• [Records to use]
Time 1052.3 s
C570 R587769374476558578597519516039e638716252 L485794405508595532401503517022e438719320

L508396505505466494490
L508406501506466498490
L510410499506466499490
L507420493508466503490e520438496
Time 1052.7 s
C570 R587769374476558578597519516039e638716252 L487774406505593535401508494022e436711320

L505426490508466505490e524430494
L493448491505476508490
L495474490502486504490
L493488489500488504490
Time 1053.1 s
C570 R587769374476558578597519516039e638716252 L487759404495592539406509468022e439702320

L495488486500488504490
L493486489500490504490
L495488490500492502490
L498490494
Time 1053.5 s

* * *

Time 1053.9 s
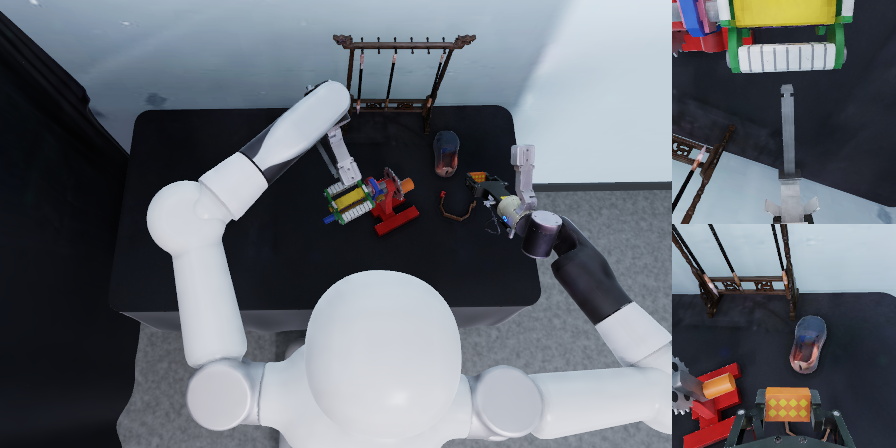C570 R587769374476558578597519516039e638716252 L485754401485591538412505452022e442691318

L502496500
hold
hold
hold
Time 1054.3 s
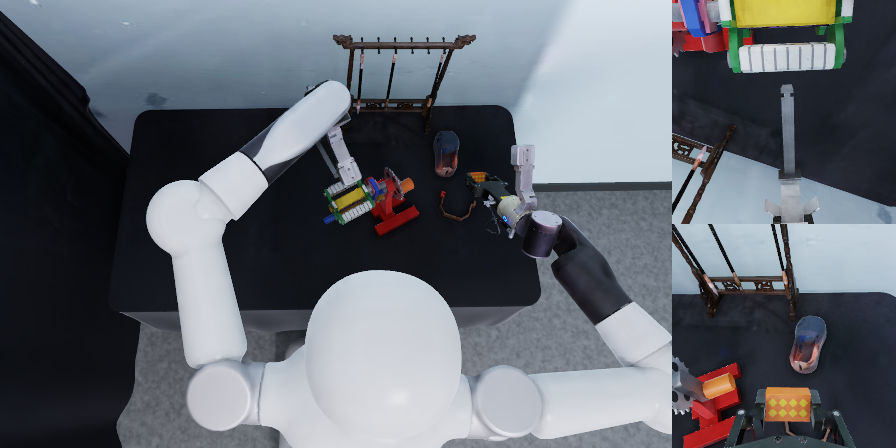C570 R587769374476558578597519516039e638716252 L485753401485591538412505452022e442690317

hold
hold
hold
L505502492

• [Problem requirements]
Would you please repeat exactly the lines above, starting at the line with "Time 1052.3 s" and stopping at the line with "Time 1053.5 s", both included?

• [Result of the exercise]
Time 1052.3 s
C570 R587769374476558578597519516039e638716252 L485794405508595532401503517022e438719320

L508396505505466494490
L508406501506466498490
L510410499506466499490
L507420493508466503490e520438496
Time 1052.7 s
C570 R587769374476558578597519516039e638716252 L487774406505593535401508494022e436711320

L505426490508466505490e524430494
L493448491505476508490
L495474490502486504490
L493488489500488504490
Time 1053.1 s
C570 R587769374476558578597519516039e638716252 L487759404495592539406509468022e439702320

L495488486500488504490
L493486489500490504490
L495488490500492502490
L498490494
Time 1053.5 s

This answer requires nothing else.